Idaho’s Minidoka National Historic Site reminds us to remain vigilant against racial injustice
Recognizing our faults is not designed to make anyone feel bad, but to acknowledge our mistakes so we don’t repeat them, writes guest columnist Jim Jones.
I had the privilege of speaking at a ceremony held June 13 at what was once known as the Minidoka Relocation Camp in Jerome County, recognizing the 80-year anniversary of the start of camp construction. Minidoka was one of 10 locations established in Western states in 1942 to imprison Japanese Americans who were uprooted from their homes in Hawaii and the West Coast during World War II. Around 13,000 of them, mostly American citizens, were imprisoned at Minidoka. They posed no threat to their country but were rounded up simply because of their race.
The camp has been designated as the Minidoka National Historic Site. It reminds us of a grave racial injustice brought about by hysteria whipped up by irresponsible news outlets and pandering politicians. President Franklin Roosevelt issued the order to incarcerate our fellow Americans. Former Idaho Gov. Chase Clark applauded the move. It found strong support among the Idaho population.

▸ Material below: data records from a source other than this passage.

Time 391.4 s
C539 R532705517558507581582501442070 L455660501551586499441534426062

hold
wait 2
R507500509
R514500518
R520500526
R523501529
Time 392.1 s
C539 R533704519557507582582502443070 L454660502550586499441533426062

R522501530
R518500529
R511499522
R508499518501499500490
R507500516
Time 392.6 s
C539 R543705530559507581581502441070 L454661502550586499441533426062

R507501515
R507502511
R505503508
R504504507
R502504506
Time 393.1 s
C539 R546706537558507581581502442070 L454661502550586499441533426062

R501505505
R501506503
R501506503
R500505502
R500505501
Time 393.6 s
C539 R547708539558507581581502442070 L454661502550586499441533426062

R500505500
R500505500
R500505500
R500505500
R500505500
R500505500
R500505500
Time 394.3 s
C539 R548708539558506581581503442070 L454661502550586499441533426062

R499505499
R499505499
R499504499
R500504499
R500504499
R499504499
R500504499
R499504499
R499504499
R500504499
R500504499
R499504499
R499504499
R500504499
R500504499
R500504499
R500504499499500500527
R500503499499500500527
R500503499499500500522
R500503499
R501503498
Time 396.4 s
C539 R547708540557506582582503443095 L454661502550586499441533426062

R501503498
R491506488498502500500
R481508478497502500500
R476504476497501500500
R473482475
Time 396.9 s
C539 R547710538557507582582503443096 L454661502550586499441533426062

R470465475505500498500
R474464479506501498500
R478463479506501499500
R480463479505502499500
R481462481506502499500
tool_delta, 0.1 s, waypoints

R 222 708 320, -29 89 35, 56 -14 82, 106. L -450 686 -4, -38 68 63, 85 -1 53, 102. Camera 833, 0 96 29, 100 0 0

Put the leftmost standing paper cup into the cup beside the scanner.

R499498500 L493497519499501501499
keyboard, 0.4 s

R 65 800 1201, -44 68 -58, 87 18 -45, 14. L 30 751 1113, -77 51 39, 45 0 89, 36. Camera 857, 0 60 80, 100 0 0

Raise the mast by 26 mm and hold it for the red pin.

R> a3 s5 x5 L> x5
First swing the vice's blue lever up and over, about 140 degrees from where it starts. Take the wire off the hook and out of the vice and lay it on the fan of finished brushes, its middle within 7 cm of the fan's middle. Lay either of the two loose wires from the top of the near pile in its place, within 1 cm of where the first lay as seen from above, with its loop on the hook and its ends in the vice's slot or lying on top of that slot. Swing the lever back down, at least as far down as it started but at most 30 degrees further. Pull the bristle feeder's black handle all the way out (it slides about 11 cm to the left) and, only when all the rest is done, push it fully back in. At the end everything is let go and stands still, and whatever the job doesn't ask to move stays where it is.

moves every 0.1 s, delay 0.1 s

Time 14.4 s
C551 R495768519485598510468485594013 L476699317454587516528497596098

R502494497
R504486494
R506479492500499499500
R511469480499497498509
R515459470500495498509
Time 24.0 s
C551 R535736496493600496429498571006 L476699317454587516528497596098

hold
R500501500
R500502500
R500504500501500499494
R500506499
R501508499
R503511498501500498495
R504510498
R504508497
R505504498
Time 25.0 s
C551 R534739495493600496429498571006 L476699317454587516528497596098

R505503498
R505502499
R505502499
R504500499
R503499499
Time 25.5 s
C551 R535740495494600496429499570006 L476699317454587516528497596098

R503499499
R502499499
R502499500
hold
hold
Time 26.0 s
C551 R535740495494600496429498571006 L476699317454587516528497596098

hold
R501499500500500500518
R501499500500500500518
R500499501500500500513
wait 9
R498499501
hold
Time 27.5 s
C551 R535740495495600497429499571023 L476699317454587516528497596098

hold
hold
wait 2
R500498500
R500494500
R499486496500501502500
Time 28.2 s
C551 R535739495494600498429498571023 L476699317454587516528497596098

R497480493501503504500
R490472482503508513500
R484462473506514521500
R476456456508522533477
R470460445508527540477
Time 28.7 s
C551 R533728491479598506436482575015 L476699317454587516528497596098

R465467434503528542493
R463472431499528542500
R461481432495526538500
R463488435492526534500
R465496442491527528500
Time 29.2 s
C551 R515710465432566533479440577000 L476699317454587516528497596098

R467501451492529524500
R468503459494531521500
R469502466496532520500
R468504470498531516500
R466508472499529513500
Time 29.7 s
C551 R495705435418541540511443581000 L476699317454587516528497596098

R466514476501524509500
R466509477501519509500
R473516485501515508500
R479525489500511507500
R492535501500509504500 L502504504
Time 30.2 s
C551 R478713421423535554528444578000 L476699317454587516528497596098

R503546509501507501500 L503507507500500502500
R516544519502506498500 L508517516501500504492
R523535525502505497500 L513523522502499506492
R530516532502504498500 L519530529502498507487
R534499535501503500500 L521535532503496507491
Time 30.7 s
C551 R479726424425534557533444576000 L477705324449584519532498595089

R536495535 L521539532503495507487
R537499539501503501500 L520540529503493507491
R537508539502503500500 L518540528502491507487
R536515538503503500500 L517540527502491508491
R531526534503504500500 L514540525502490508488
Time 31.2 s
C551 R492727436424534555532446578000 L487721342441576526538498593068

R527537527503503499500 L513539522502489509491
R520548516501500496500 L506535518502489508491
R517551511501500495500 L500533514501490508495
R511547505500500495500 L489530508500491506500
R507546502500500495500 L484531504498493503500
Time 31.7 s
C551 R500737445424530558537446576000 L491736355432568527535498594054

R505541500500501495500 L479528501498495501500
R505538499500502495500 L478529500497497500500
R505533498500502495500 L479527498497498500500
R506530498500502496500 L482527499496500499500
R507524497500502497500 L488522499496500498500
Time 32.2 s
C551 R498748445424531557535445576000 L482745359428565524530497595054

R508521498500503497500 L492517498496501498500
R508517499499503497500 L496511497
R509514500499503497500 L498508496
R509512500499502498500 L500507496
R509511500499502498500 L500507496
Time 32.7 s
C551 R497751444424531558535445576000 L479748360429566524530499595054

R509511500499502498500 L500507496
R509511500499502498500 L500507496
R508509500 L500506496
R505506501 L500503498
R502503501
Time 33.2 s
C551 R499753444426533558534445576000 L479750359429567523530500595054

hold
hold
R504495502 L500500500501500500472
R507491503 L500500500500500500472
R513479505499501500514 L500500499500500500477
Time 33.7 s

An honor roll at the entry to the historical site lists the names of hundreds of young men from Minidoka who heroically served their country in the European theater of WWII, while their families were imprisoned at home. No instances of disloyalty ever surfaced among the incarcerated Japanese Americans. Yet, those who remained in Idaho after the closure of the camp in 1945 were subjected to ill treatment and racial slurs during the following decades.
A number of Minidoka survivors, their children and human rights supporters gathered at the June 13 ceremony to recognize this historic wrong and dedicate themselves to preventing anything like it from being perpetrated against any future group of fellow Americans.
This was not an isolated instance of racial injustice in the history of Idaho. Our history is replete with wrongs committed against racial and ethnic minorities, starting with Native Americans and continuing with Chinese miners, African Americans and Latinos. I learned of the Battle of Bear River in grade school back in the early 1950s, only to learn many years later that it was not a fierce battle between the U.S. Army and Shoshone warriors in 1863, but a deplorable massacre of men, women and children. It is called the worst slaughter of Native Americans in U.S. history.
Nor were we taught of the massacre of 34 Chinese miners in Hells Canyon in 1887, a crime for which nobody was ever held to account. The 1870 census disclosed that 28.5% of Idaho’s population was Chinese. No wonder that it is only around 1% today.
And, these are not problems confined to the distant past. The Ku Klux Klan was strong in Idaho in the 1920s and white supremacists were on the rise in Kootenai County in the early 1980s. After having practically eliminated them by the early 1990s, they have come back in force in recent years, thanks in part to an influx of extremists flowing to Idaho from progressive states in search of a white “redoubt.”
It is essential that Idahoans be made aware of our racial history to understand that we are not above committing wrongs against vulnerable minority groups. Recognizing our faults is not designed to make anyone feel bad, but to acknowledge our mistakes so we don’t repeat them. Let’s not have any more Minidoka camps or other such affronts to human rights.
The regrettable fact is that racism never really dies. Each time enlightened leaders manage to rally our citizens to beat it back, it merely lurks under the surface, awaiting another charismatic demagogue who will fan the flames of hatred for personal gain.